Application of whole-eDNA sequencing for monitoring broodstock genetic diversity in breeding groups of gilthead seabream (Sparus aurata)

Environmental DNA (eDNA) analysis represents a non-invasive approach for assessing biodiversity and its use is expanding in several fields. However, its potential to recover population genomic information remains largely unexplored.

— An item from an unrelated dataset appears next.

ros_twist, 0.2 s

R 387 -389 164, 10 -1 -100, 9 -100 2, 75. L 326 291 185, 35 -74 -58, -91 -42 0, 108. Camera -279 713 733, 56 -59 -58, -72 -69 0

In this study we evaluated the feasibility of whole eDNA sequencing to infer broodstock genetic diversity in a breeding aquaculture population, using the gilthead seabream (Sparus aurata) as a model species. Water samples were collected from four broodstock tanks and filtered through three pore sizes (0.2, 1.2, and 5 μm), along with tissue samples from the fish in each tank. DNA extracted from the filters (eDNA) and pooled from the fish in each of the four tanks was sequenced using next-generation sequencing and reads were mapped to the gilthead seabream reference genome. Q20 mapped reads were used for variant calling and single nucleotide polymorphisms were utilised to calculate heterozygosity-based indices (FIS-like) and Fixation index (FST) within and across DNA pools derived from the four tanks and corresponding eDNA samples. Mapping rates confirmed the expected predominance of non-target DNA in eDNA samples across filters, with the 5 μm filters showing the highest rate of mapped reads (from 34% to 51% in three out of 4 tanks), resulting in a genome coverage that ranges from 7.05 to 12.89× of Q20 mapped reads. Moreover, FIS-like and FST values were similar between DNA pools and eDNA datasets, with low differentiation observed across tanks and filters (ΔFIS≤0.01 for the depth-balanced dataset). These results indicate that whole eDNA sequencing can recover genome-wide estimates of genetic diversity comparable to those obtained from fish tissue samples, representing a first proof-of-concept for its application in breeding aquaculture populations.